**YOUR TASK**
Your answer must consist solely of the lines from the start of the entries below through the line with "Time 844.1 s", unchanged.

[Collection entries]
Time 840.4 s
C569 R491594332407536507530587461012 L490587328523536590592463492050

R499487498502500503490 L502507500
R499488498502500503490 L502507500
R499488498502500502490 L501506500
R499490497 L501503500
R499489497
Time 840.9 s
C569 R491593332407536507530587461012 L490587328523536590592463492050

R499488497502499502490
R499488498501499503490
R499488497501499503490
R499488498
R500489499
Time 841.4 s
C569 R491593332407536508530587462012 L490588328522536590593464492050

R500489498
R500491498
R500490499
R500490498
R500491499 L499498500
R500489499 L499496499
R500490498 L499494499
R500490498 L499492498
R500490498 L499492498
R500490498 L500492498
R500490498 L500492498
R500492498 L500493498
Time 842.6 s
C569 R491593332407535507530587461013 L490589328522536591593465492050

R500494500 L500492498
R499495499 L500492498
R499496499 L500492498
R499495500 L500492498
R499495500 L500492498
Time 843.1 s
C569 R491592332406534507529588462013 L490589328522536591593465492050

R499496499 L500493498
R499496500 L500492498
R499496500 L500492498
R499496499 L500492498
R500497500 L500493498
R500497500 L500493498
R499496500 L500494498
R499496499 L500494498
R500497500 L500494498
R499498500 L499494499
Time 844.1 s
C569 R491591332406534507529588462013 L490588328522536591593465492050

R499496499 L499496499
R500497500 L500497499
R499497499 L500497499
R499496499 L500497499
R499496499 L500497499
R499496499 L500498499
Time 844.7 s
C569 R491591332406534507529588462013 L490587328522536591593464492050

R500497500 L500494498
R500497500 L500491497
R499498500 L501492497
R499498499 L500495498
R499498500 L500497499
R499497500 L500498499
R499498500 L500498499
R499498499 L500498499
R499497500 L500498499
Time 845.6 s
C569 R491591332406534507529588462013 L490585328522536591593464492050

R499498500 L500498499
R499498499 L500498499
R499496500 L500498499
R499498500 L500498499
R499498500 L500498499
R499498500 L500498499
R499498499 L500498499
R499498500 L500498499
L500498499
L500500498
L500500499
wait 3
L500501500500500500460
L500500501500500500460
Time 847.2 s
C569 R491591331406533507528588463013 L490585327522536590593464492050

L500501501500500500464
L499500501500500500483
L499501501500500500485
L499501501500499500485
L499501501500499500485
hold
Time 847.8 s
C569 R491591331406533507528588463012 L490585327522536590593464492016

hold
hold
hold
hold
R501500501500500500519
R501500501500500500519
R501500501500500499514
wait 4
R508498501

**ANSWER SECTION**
Time 840.4 s
C569 R491594332407536507530587461012 L490587328523536590592463492050

R499487498502500503490 L502507500
R499488498502500503490 L502507500
R499488498502500502490 L501506500
R499490497 L501503500
R499489497
Time 840.9 s
C569 R491593332407536507530587461012 L490587328523536590592463492050

R499488497502499502490
R499488498501499503490
R499488497501499503490
R499488498
R500489499
Time 841.4 s
C569 R491593332407536508530587462012 L490588328522536590593464492050

R500489498
R500491498
R500490499
R500490498
R500491499 L499498500
R500489499 L499496499
R500490498 L499494499
R500490498 L499492498
R500490498 L499492498
R500490498 L500492498
R500490498 L500492498
R500492498 L500493498
Time 842.6 s
C569 R491593332407535507530587461013 L490589328522536591593465492050

R500494500 L500492498
R499495499 L500492498
R499496499 L500492498
R499495500 L500492498
R499495500 L500492498
Time 843.1 s
C569 R491592332406534507529588462013 L490589328522536591593465492050

R499496499 L500493498
R499496500 L500492498
R499496500 L500492498
R499496499 L500492498
R500497500 L500493498
R500497500 L500493498
R499496500 L500494498
R499496499 L500494498
R500497500 L500494498
R499498500 L499494499
Time 844.1 s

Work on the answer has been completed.